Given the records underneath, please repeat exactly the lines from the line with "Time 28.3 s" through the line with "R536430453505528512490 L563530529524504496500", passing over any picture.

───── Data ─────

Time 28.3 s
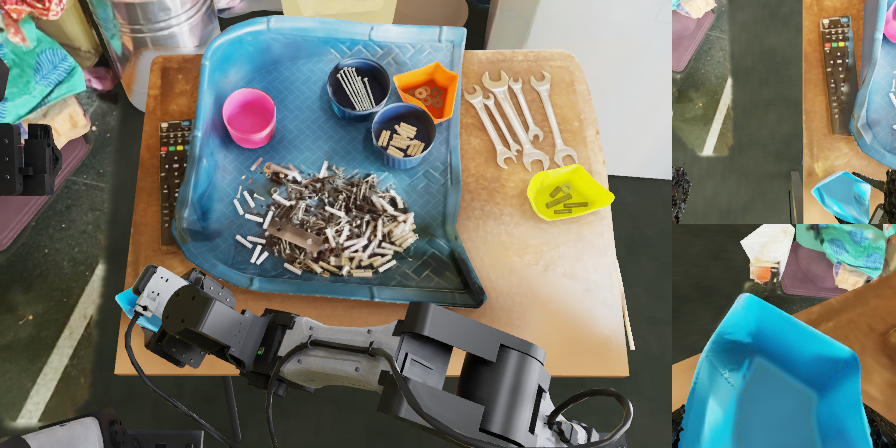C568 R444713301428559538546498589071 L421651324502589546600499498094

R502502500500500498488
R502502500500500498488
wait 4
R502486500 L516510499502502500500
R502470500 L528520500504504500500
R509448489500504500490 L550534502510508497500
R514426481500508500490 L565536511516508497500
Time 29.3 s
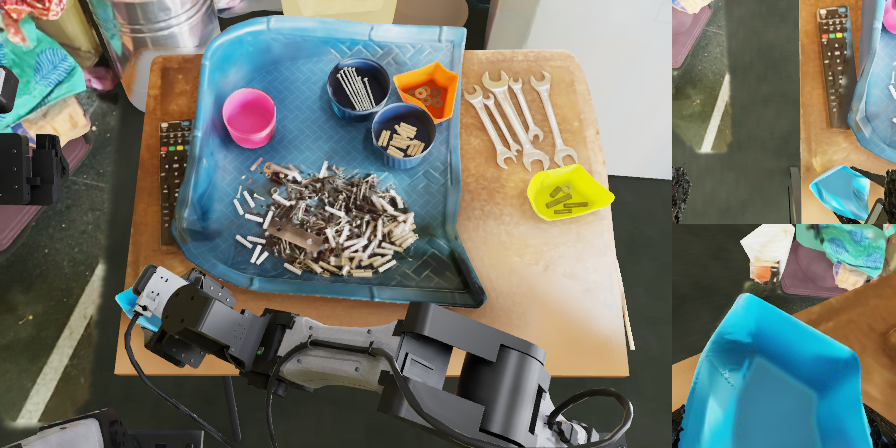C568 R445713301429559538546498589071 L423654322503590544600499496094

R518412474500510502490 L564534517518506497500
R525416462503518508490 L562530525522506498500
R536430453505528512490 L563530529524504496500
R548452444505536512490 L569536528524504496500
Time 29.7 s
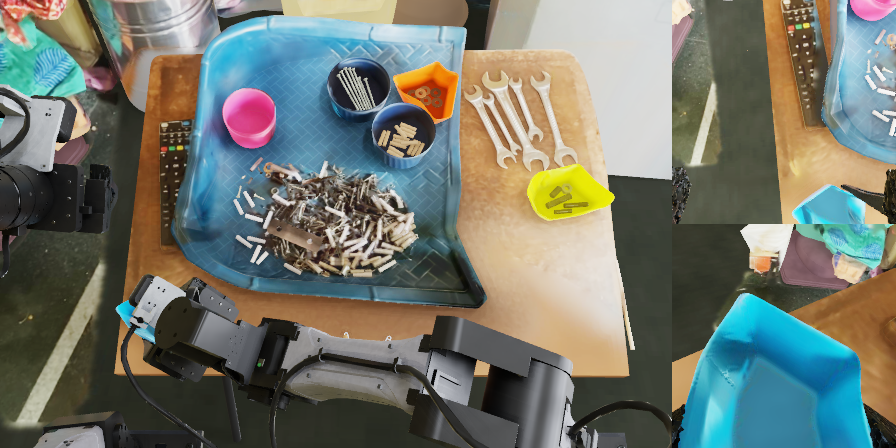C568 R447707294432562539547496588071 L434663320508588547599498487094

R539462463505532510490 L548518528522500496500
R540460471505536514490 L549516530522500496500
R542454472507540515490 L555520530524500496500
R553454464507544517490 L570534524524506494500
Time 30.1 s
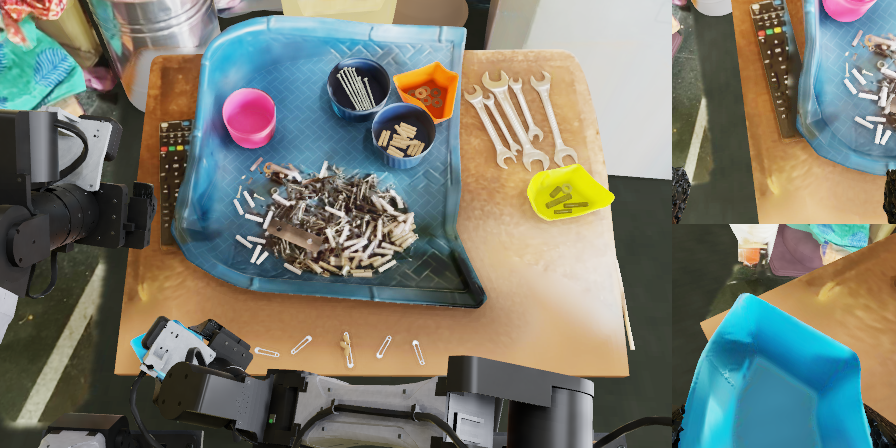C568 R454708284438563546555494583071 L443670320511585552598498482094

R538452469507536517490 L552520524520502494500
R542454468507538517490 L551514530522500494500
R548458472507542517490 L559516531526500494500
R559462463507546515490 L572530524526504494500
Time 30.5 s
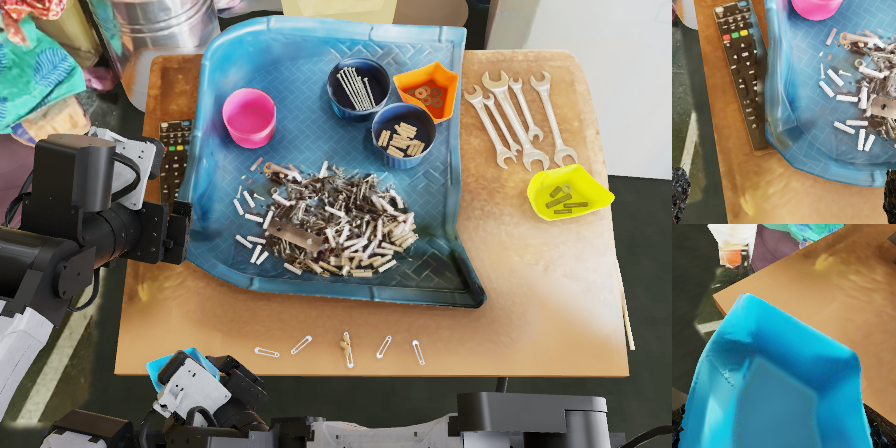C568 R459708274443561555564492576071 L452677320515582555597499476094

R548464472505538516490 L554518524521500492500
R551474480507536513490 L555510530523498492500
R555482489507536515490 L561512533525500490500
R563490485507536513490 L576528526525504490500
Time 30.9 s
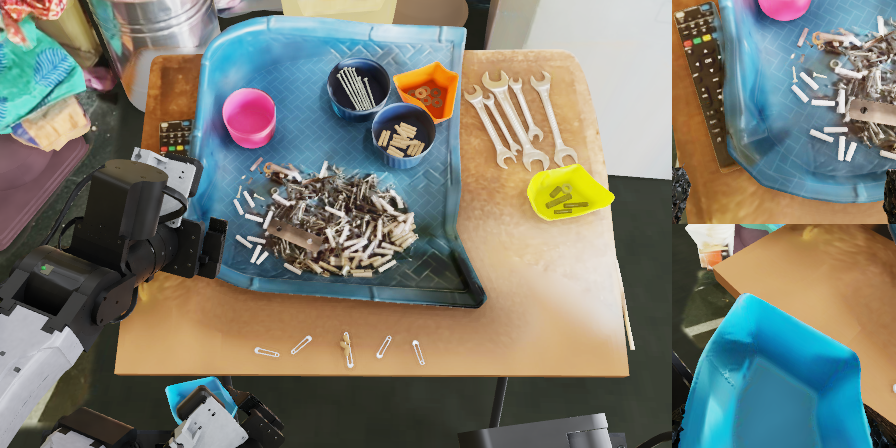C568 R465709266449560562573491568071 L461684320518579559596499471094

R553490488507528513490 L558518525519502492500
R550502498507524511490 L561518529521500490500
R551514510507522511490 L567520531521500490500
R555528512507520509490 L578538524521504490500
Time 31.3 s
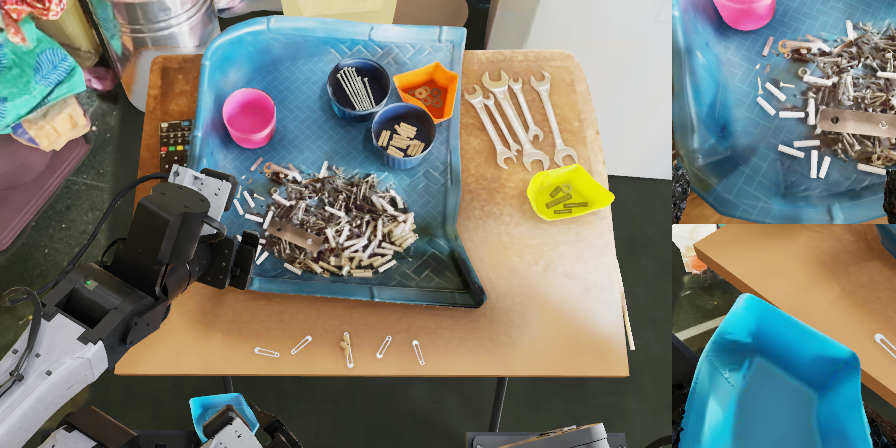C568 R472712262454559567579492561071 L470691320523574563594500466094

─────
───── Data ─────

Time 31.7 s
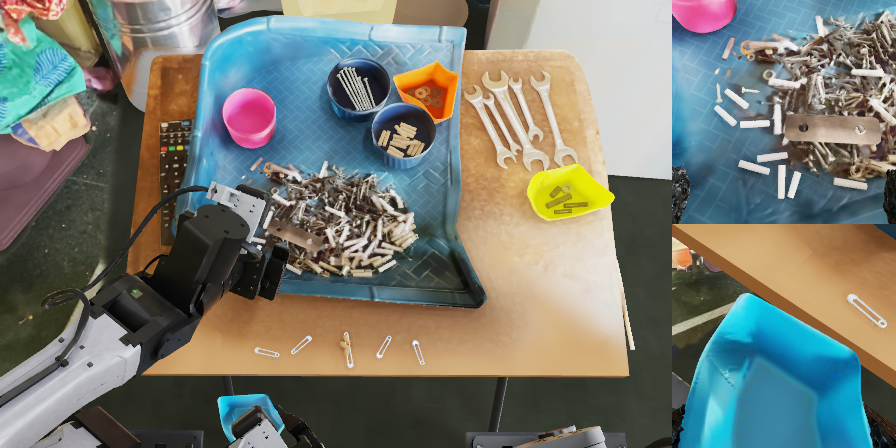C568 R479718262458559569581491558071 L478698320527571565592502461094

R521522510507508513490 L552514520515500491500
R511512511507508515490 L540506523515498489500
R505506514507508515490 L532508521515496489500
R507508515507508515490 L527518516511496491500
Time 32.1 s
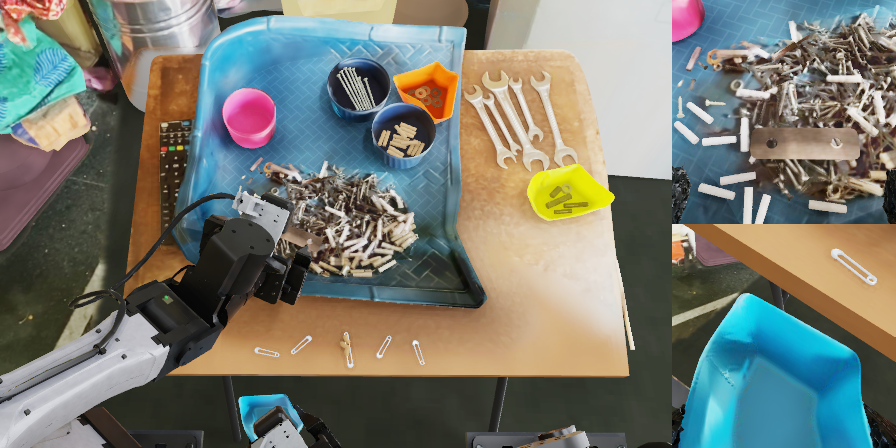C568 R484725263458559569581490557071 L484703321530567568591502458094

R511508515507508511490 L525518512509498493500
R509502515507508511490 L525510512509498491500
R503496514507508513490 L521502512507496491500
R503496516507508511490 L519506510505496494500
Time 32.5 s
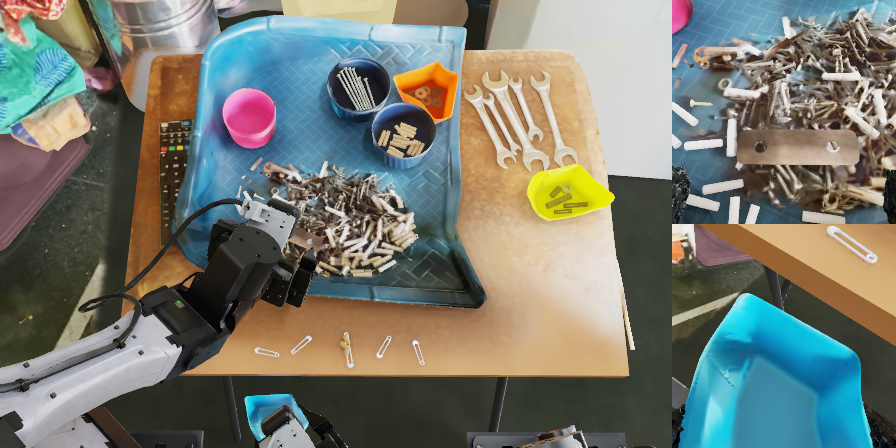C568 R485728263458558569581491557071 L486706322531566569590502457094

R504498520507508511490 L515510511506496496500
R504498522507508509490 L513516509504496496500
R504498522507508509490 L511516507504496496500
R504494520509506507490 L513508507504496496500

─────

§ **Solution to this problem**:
Time 28.3 s
C568 R444713301428559538546498589071 L421651324502589546600499498094

R502502500500500498488
R502502500500500498488
wait 4
R502486500 L516510499502502500500
R502470500 L528520500504504500500
R509448489500504500490 L550534502510508497500
R514426481500508500490 L565536511516508497500
Time 29.3 s
C568 R445713301429559538546498589071 L423654322503590544600499496094

R518412474500510502490 L564534517518506497500
R525416462503518508490 L562530525522506498500
R536430453505528512490 L563530529524504496500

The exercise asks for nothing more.